Introducing WaterColorBot 2.0

WaterColorBot 2.0

We are very pleased to introduce something that we’ve been working on for most of this year: WaterColorBot version 2.0!

WaterColorBot 2.0

The WaterColorBot is our collaboration with Super Awesome Sylvia: A friendly art robot that moves a paint brush to paint your digital artwork onto paper, using a set of watercolor paints.

Version 2.0 brings it to the next level with some greatly improved hardware. First and foremost, the carriage that holds the brush has been completely redesigned:

WaterColorBot 2.0

The carriage on the original WaterColorBot was made from laser-cut plywood, with nylon bushings and two simple delrin strips that formed the vertical flexure translation stage. (You can read more about the original carriage here and here.)

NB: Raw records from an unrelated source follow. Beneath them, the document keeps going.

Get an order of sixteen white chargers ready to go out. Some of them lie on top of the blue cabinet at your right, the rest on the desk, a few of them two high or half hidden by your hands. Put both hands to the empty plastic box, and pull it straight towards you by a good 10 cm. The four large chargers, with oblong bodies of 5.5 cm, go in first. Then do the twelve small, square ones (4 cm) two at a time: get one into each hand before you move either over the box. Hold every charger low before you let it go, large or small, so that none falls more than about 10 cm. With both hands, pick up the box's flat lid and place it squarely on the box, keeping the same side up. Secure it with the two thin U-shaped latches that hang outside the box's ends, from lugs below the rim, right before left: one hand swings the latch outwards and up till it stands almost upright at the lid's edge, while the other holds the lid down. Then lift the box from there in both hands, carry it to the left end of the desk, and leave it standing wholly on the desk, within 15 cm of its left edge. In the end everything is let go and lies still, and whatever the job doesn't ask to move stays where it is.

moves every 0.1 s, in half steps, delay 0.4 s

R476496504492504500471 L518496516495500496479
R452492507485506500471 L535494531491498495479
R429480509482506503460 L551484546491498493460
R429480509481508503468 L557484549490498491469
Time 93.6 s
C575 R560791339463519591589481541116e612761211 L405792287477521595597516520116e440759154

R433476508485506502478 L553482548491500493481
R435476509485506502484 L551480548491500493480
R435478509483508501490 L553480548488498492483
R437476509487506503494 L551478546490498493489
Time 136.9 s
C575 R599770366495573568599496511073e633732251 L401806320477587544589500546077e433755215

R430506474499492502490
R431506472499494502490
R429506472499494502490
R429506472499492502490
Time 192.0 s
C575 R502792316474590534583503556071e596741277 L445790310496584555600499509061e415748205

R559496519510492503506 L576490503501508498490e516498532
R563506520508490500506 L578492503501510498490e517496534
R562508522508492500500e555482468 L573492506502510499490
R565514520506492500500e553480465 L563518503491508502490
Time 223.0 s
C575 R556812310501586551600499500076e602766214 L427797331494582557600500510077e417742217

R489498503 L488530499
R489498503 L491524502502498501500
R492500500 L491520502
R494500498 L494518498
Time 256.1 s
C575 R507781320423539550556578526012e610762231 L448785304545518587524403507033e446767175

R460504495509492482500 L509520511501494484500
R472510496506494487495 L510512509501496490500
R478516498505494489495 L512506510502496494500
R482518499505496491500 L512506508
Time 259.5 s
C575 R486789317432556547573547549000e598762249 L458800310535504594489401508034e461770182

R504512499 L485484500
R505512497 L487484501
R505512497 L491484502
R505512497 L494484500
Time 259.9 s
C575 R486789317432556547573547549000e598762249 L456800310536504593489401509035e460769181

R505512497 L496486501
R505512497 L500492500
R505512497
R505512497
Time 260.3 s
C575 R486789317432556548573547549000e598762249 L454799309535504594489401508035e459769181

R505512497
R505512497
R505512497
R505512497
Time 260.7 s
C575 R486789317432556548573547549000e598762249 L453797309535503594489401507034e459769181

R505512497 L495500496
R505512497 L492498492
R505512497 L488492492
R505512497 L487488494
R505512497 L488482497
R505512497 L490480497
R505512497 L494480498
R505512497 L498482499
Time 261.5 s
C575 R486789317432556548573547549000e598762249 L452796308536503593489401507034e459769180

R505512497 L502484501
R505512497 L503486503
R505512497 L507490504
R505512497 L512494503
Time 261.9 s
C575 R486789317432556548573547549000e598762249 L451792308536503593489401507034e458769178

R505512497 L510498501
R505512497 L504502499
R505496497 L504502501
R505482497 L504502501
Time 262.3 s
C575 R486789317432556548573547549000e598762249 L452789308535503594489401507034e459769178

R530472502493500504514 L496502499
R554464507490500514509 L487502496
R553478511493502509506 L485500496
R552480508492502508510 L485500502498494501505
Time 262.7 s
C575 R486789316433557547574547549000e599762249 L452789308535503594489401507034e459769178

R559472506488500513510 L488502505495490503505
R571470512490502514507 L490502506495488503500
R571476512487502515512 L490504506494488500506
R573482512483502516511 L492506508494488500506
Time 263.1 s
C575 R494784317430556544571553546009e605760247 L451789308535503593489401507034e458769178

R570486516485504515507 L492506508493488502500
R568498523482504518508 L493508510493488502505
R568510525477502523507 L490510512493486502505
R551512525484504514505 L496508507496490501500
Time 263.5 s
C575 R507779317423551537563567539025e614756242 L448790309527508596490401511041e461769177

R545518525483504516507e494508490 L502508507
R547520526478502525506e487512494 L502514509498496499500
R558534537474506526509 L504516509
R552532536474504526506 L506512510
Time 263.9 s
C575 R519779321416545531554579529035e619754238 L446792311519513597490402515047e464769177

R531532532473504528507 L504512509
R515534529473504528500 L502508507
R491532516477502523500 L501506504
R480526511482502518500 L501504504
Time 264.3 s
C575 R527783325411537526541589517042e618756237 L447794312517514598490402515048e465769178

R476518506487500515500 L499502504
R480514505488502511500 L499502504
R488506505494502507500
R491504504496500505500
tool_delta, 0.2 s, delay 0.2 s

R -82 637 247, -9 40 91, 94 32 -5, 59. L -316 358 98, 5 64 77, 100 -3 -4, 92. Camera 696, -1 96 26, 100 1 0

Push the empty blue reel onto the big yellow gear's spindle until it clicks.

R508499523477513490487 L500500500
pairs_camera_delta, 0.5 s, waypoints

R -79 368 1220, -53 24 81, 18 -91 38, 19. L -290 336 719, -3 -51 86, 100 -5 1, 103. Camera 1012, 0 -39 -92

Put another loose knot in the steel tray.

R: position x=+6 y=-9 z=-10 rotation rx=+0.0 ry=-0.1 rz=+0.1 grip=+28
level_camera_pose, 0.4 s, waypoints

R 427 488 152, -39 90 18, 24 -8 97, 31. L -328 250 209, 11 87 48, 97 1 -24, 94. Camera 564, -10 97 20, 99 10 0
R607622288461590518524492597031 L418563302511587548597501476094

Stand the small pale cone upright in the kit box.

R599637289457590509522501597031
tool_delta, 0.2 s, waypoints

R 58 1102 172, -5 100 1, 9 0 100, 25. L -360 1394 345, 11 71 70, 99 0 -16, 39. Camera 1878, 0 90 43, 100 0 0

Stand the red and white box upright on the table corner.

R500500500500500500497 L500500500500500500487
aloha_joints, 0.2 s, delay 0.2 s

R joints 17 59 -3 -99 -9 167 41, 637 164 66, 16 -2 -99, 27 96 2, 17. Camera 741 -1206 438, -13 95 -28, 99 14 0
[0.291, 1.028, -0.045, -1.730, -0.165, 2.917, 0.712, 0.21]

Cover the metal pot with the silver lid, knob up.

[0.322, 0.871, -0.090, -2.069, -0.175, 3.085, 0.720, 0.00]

The new carriage consists mainly of two pieces of metal. The center block of anodized aluminum is CNC milled, and houses crossed linear roller bearings. Wrapped around that is a laser-cut and formed aluminum part that mounts the brush-lift motor, cable guide, and the flexure stage.

WaterColorBot 2.0

The new flexure stage is built with two custom flex circuit boards, used in this case as mechanical flexures. Each board consists of a very thin (0.1 mm, 4 mil) Kapton sheet with a thin fiberglass (G10/FR4) stiffener on its center section. With the two ends of each sheet clamped rigidly and the stiffener in the center, each flex circuit is to flex only along two well-defined lines. And with two boards, it forms a neat parallelogram linkage, without the slop that one might encounter in multi-part hinges. The net effect is that this new flexure stage has remarkable stiffness compared to the old design.

WaterColorBot 2.0

That stiffness, combined with the improved performance of the linear ball bearings makes this a more precise WaterColorBot. Not that you could even detect the improvement with a fat brush and watercolor paints, but things are looking quite good even with using ultra-fine point drawing pens, as you can see above.

WaterColorBot 2.0

The second major change is to the system of Spectra cords that the stepper motors control in order to move the carriage. Previously, the cords were guided around 11 plain bearings (stainless steel solid rivets) and 3 ball bearings.  We’ve simplified this into an arrangement of just 8 ball bearings— four for each motor. The ball bearing pulleys have also been updated to use wide V-groove bearings that are easy to wrap the cords around.

Which brings us to the third (and last) major change. Thus far, WaterColorBot kits have shipped “some assembly required” — with all the major components built, but the cord lacing left to the end user. As of 2.0, WaterColorBot kits now come fully assembled and tested. That doesn’t make them any less hackable, but it does mean that you can get up and running faster.

WaterColorBot 2.0

Version 2.0 includes the same CNC machined aluminum winches that we introduced back in August. Tiny detail: we’ve carved a subtle indentation into the wood around the winch that makes them a little easier to turn by hand.

WaterColorBot 2.0

The new WaterColorBot kits will begin to ship right after Thanksgiving. And a bonus present for the holiday season: Version 2.0 is priced the same as the previous version, it’s just a whole lot more awesome per dollar.